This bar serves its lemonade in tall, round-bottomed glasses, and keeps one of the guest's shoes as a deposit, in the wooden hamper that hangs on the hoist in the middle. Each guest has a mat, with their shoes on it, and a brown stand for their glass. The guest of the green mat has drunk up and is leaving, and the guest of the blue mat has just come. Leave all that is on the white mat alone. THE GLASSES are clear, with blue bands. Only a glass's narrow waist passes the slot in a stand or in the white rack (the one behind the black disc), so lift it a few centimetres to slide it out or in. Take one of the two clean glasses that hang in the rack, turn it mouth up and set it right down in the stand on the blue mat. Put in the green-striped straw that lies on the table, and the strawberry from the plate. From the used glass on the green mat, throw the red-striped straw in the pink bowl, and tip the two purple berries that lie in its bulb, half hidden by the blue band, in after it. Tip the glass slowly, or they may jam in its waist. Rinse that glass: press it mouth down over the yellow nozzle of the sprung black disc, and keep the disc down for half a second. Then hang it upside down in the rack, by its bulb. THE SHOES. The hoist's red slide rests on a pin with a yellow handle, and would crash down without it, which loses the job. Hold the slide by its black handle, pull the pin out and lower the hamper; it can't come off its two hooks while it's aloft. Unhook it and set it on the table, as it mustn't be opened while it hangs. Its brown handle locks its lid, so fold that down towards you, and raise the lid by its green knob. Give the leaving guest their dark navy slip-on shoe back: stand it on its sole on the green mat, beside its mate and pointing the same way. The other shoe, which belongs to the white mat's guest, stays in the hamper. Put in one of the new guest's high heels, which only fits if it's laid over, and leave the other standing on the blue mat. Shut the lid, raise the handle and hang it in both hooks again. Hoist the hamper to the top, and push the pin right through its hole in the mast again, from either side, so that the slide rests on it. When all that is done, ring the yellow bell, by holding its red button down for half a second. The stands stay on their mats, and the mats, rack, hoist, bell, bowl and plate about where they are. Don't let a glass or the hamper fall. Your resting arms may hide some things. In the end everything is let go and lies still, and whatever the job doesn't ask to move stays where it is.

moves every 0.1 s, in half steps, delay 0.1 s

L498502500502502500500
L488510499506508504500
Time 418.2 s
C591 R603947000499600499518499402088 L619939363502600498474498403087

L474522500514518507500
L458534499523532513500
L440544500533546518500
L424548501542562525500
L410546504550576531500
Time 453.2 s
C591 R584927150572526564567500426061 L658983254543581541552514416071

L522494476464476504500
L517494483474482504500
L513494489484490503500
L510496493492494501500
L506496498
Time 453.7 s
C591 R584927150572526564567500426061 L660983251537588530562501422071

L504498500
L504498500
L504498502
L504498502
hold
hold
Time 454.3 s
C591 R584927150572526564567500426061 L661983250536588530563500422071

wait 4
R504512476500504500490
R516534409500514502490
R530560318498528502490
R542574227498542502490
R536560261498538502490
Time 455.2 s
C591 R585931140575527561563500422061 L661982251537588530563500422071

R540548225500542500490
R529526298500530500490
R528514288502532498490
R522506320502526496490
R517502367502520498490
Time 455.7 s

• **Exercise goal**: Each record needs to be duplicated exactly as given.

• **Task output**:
This bar serves its lemonade in tall, round-bottomed glasses, and keeps one of the guest's shoes as a deposit, in the wooden hamper that hangs on the hoist in the middle. Each guest has a mat, with their shoes on it, and a brown stand for their glass. The guest of the green mat has drunk up and is leaving, and the guest of the blue mat has just come. Leave all that is on the white mat alone. THE GLASSES are clear, with blue bands. Only a glass's narrow waist passes the slot in a stand or in the white rack (the one behind the black disc), so lift it a few centimetres to slide it out or in. Take one of the two clean glasses that hang in the rack, turn it mouth up and set it right down in the stand on the blue mat. Put in the green-striped straw that lies on the table, and the strawberry from the plate. From the used glass on the green mat, throw the red-striped straw in the pink bowl, and tip the two purple berries that lie in its bulb, half hidden by the blue band, in after it. Tip the glass slowly, or they may jam in its waist. Rinse that glass: press it mouth down over the yellow nozzle of the sprung black disc, and keep the disc down for half a second. Then hang it upside down in the rack, by its bulb. THE SHOES. The hoist's red slide rests on a pin with a yellow handle, and would crash down without it, which loses the job. Hold the slide by its black handle, pull the pin out and lower the hamper; it can't come off its two hooks while it's aloft. Unhook it and set it on the table, as it mustn't be opened while it hangs. Its brown handle locks its lid, so fold that down towards you, and raise the lid by its green knob. Give the leaving guest their dark navy slip-on shoe back: stand it on its sole on the green mat, beside its mate and pointing the same way. The other shoe, which belongs to the white mat's guest, stays in the hamper. Put in one of the new guest's high heels, which only fits if it's laid over, and leave the other standing on the blue mat. Shut the lid, raise the handle and hang it in both hooks again. Hoist the hamper to the top, and push the pin right through its hole in the mast again, from either side, so that the slide rests on it. When all that is done, ring the yellow bell, by holding its red button down for half a second. The stands stay on their mats, and the mats, rack, hoist, bell, bowl and plate about where they are. Don't let a glass or the hamper fall. Your resting arms may hide some things. In the end everything is let go and lies still, and whatever the job doesn't ask to move stays where it is.

moves every 0.1 s, in half steps, delay 0.1 s

L498502500502502500500
L488510499506508504500
Time 418.2 s
C591 R603947000499600499518499402088 L619939363502600498474498403087

L474522500514518507500
L458534499523532513500
L440544500533546518500
L424548501542562525500
L410546504550576531500
Time 453.2 s
C591 R584927150572526564567500426061 L658983254543581541552514416071

L522494476464476504500
L517494483474482504500
L513494489484490503500
L510496493492494501500
L506496498
Time 453.7 s
C591 R584927150572526564567500426061 L660983251537588530562501422071

L504498500
L504498500
L504498502
L504498502
hold
hold
Time 454.3 s
C591 R584927150572526564567500426061 L661983250536588530563500422071

wait 4
R504512476500504500490
R516534409500514502490
R530560318498528502490
R542574227498542502490
R536560261498538502490
Time 455.2 s
C591 R585931140575527561563500422061 L661982251537588530563500422071

R540548225500542500490
R529526298500530500490
R528514288502532498490
R522506320502526496490
R517502367502520498490
Time 455.7 s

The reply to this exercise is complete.